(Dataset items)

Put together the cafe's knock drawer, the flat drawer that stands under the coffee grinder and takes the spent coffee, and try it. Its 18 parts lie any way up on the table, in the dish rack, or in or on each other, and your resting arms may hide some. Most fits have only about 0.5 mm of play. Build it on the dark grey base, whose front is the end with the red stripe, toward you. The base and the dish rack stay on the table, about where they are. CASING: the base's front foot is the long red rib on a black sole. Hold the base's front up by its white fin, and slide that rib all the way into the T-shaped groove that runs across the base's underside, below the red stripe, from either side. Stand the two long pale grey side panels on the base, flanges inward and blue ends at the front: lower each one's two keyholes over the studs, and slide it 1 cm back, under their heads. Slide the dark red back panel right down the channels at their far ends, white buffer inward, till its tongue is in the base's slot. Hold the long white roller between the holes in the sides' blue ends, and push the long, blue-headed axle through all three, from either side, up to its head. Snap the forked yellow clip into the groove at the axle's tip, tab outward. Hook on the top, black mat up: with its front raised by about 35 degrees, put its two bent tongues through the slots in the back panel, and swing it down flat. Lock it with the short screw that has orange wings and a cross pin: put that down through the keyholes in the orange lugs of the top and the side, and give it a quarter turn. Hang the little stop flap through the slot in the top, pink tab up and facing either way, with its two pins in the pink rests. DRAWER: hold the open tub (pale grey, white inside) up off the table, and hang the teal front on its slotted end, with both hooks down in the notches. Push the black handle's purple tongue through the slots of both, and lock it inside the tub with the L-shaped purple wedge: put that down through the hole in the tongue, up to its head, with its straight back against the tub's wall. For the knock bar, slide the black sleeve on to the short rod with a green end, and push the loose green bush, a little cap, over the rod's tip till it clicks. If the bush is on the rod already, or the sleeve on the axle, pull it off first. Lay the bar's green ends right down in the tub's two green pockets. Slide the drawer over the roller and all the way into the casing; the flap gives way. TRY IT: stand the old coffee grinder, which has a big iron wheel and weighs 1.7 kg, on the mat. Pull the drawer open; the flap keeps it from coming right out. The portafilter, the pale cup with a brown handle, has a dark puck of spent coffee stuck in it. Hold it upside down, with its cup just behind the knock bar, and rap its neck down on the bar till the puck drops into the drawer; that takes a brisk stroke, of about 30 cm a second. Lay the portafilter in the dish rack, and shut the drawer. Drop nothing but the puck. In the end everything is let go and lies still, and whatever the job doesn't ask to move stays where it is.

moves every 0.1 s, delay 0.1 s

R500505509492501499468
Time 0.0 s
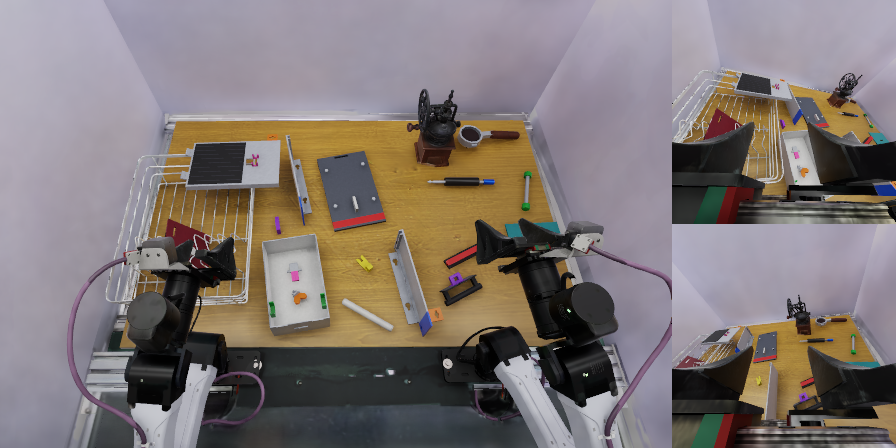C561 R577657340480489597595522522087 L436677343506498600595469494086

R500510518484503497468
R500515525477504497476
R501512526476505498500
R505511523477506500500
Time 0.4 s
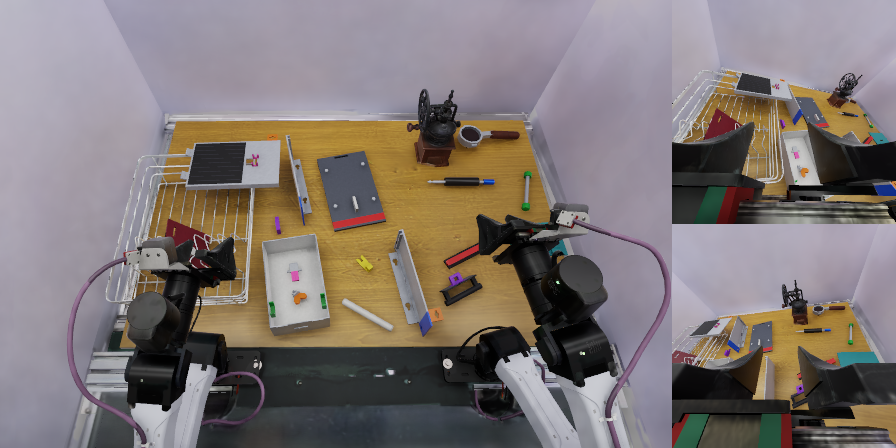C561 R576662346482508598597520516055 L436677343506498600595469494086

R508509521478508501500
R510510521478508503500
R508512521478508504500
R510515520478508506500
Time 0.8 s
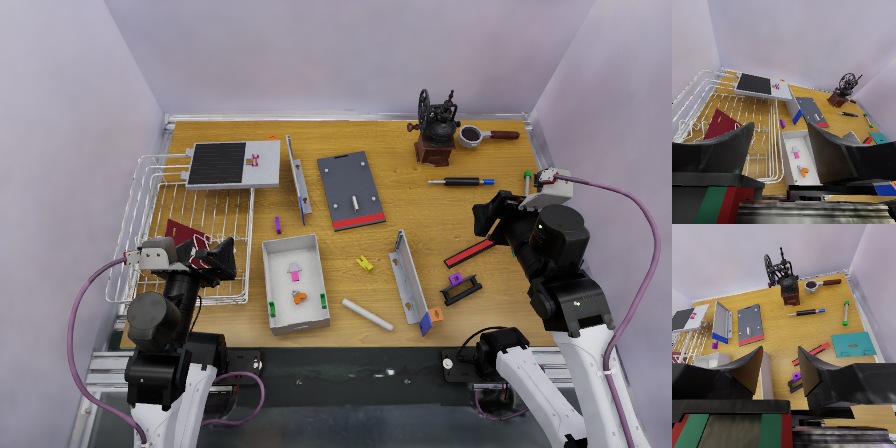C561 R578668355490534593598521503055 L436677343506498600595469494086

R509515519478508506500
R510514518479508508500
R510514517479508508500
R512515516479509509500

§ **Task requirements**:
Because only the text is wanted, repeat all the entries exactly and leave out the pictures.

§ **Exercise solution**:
Put together the cafe's knock drawer, the flat drawer that stands under the coffee grinder and takes the spent coffee, and try it. Its 18 parts lie any way up on the table, in the dish rack, or in or on each other, and your resting arms may hide some. Most fits have only about 0.5 mm of play. Build it on the dark grey base, whose front is the end with the red stripe, toward you. The base and the dish rack stay on the table, about where they are. CASING: the base's front foot is the long red rib on a black sole. Hold the base's front up by its white fin, and slide that rib all the way into the T-shaped groove that runs across the base's underside, below the red stripe, from either side. Stand the two long pale grey side panels on the base, flanges inward and blue ends at the front: lower each one's two keyholes over the studs, and slide it 1 cm back, under their heads. Slide the dark red back panel right down the channels at their far ends, white buffer inward, till its tongue is in the base's slot. Hold the long white roller between the holes in the sides' blue ends, and push the long, blue-headed axle through all three, from either side, up to its head. Snap the forked yellow clip into the groove at the axle's tip, tab outward. Hook on the top, black mat up: with its front raised by about 35 degrees, put its two bent tongues through the slots in the back panel, and swing it down flat. Lock it with the short screw that has orange wings and a cross pin: put that down through the keyholes in the orange lugs of the top and the side, and give it a quarter turn. Hang the little stop flap through the slot in the top, pink tab up and facing either way, with its two pins in the pink rests. DRAWER: hold the open tub (pale grey, white inside) up off the table, and hang the teal front on its slotted end, with both hooks down in the notches. Push the black handle's purple tongue through the slots of both, and lock it inside the tub with the L-shaped purple wedge: put that down through the hole in the tongue, up to its head, with its straight back against the tub's wall. For the knock bar, slide the black sleeve on to the short rod with a green end, and push the loose green bush, a little cap, over the rod's tip till it clicks. If the bush is on the rod already, or the sleeve on the axle, pull it off first. Lay the bar's green ends right down in the tub's two green pockets. Slide the drawer over the roller and all the way into the casing; the flap gives way. TRY IT: stand the old coffee grinder, which has a big iron wheel and weighs 1.7 kg, on the mat. Pull the drawer open; the flap keeps it from coming right out. The portafilter, the pale cup with a brown handle, has a dark puck of spent coffee stuck in it. Hold it upside down, with its cup just behind the knock bar, and rap its neck down on the bar till the puck drops into the drawer; that takes a brisk stroke, of about 30 cm a second. Lay the portafilter in the dish rack, and shut the drawer. Drop nothing but the puck. In the end everything is let go and lies still, and whatever the job doesn't ask to move stays where it is.

moves every 0.1 s, delay 0.1 s

R500505509492501499468
Time 0.0 s
C561 R577657340480489597595522522087 L436677343506498600595469494086

R500510518484503497468
R500515525477504497476
R501512526476505498500
R505511523477506500500
Time 0.4 s
C561 R576662346482508598597520516055 L436677343506498600595469494086

R508509521478508501500
R510510521478508503500
R508512521478508504500
R510515520478508506500
Time 0.8 s
C561 R578668355490534593598521503055 L436677343506498600595469494086

R509515519478508506500
R510514518479508508500
R510514517479508508500
R512515516479509509500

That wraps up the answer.